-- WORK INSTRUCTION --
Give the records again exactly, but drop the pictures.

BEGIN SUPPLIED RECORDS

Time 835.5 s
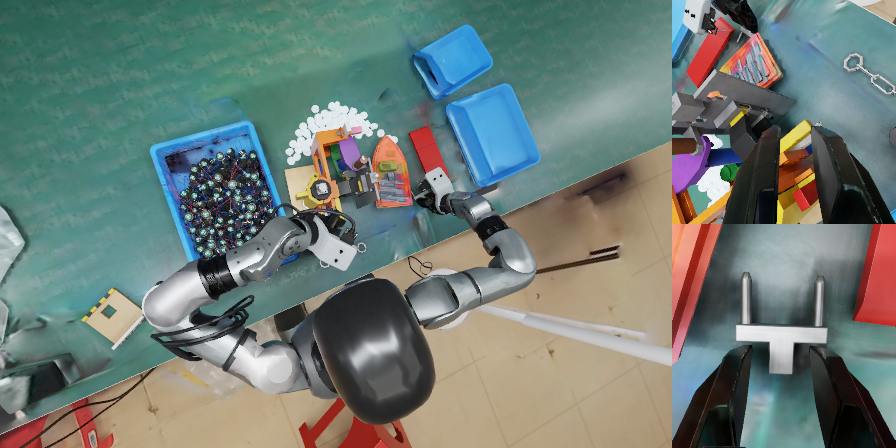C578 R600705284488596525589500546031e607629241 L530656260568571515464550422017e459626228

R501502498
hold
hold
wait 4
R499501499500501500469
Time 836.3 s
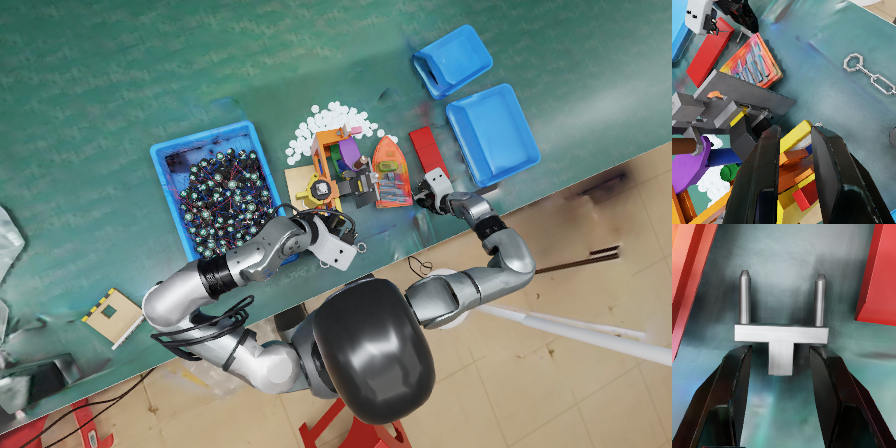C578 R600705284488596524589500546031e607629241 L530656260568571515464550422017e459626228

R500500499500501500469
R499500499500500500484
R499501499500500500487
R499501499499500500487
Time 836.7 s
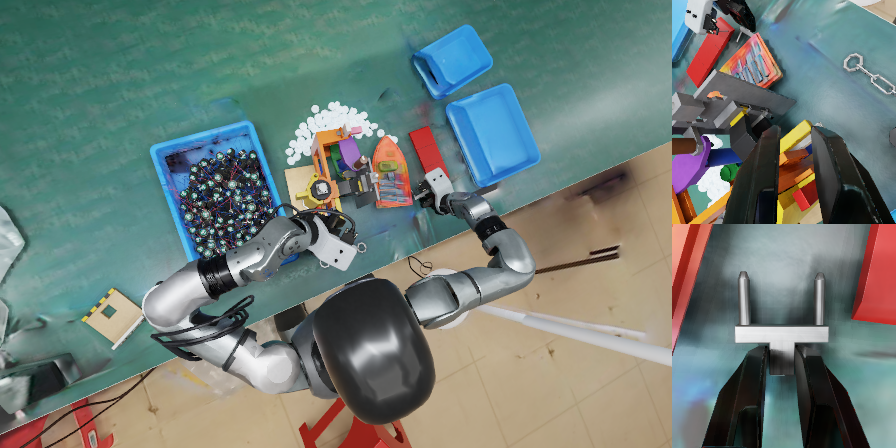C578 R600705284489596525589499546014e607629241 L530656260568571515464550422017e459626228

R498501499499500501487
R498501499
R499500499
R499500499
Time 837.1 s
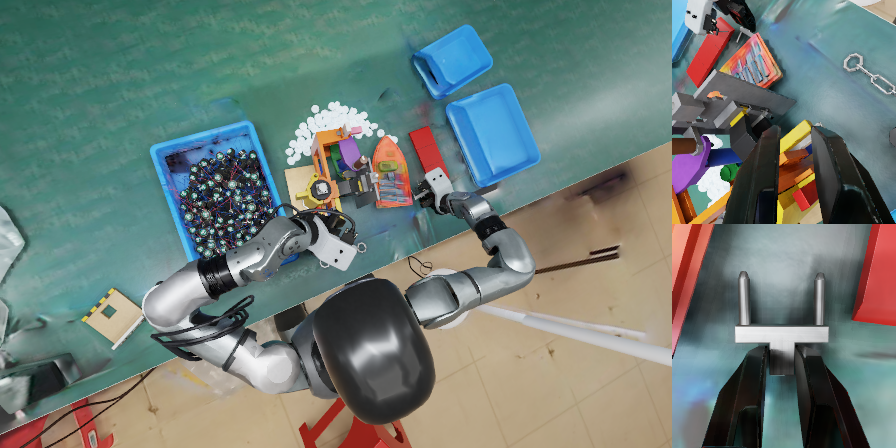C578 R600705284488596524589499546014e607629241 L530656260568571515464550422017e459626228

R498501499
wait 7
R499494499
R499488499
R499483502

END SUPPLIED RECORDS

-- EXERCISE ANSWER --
Time 835.5 s
C578 R600705284488596525589500546031e607629241 L530656260568571515464550422017e459626228

R501502498
hold
hold
wait 4
R499501499500501500469
Time 836.3 s
C578 R600705284488596524589500546031e607629241 L530656260568571515464550422017e459626228

R500500499500501500469
R499500499500500500484
R499501499500500500487
R499501499499500500487
Time 836.7 s
C578 R600705284489596525589499546014e607629241 L530656260568571515464550422017e459626228

R498501499499500501487
R498501499
R499500499
R499500499
Time 837.1 s
C578 R600705284488596524589499546014e607629241 L530656260568571515464550422017e459626228

R498501499
wait 7
R499494499
R499488499
R499483502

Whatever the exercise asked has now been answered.